A Educação está optimista, mas não diz qual será a sorte das crianças, em termos do ano lectivo, cujas escolas poderão manter-se encerradas por falta de condições para o seu funcionamento com segurança. Será que perderão o ano? Qual será o tratamento a dar a este caso?
O sector diz-se consciente do rácio professor-aluno, nas escolas públicas, de 80 a 90 crianças. A solução em vista para garantir o distanciamento social será, segundo a Educação, a divisão das crianças de cada turma em três pequenas turmas, a estudarem em diferentes salas de aula.
Este esquema vai funcionar, mas na primeira fase da retoma porque nessa altura os alunos serão ainda poucos. O mesmo já não se pode dizer na terceira e última etapa, com o regresso das crianças de todas as classes. O MEDH parece-me evasivo em relação ao assunto. Não diz com muita clareza como irá assegurar o distanciamento social das crianças nessa altura.
Outra questão. Dividir cada turma de 90 alunos em três partes iguais vai obrigar ao MEDH a ter que triplicar o número de professores por disciplina se tiverem que ter aulas na mesma altura. Quer dizer, por exemplo, que uma turma que antes era orientada por um professor de Química ou de uma outra disciplina, no novo modelo terá de ser três professores a leccionar a mesma cadeira.
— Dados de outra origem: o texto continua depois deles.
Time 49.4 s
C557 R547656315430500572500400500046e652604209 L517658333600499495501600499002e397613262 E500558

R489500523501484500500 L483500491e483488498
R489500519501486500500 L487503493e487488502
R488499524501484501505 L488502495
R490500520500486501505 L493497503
Já que perguntar não ofende, gostaria de saber como é que esta situação será acautelada? Vai-se avançar para novas contratações de professores? Se for assim, onde é que se irá arranjar o dinheiro para o pagamento dos seus salários?
Outra coisa: as crianças, sobretudo do ensino primário, têm o hábito de partilhar o lanche e os materiais escolares. É normal uma criança chupar um doce e depois passa-lo para a outra.
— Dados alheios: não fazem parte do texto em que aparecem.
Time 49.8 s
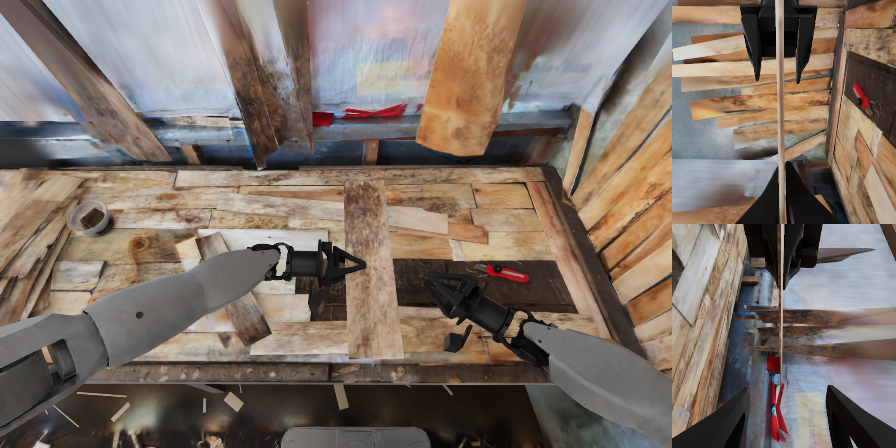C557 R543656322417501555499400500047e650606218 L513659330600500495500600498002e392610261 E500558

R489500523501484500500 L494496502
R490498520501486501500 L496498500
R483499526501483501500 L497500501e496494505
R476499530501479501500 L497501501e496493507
Crianças há que dividem o pão ou uma arrufada com os dentes e oferecer um pedaço a uma outra. O mesmo acontece com os líquidos. Bebem juntos o mesmo pacote ou copo de sumo, refrigerante ou água.
São práticas antes pacíficas e normais entre as crianças que hoje são arriscadas por poderem infectar-se umas das outras.
Os professores não serão suficientes para controlarem centenas de crianças, a correrem de um lado para o outro, ao intervalo, ao ponto de evitar esta situação. É um caso a não desprezar.
Aliás, os próprios pais e encarregados da educação, neste período do Estado de Emergência, não estão a conseguir controlar devidamente os seus filhos ou educandos. Os miúdos saem sistematicamente de casa para brincar e sem qualquer protecção como a máscara.
Talvez por isso mesmo que as caras visíveis do coronavirus em Moçambique são jovens, adolescentes e crianças, algumas das quais de tenra idade.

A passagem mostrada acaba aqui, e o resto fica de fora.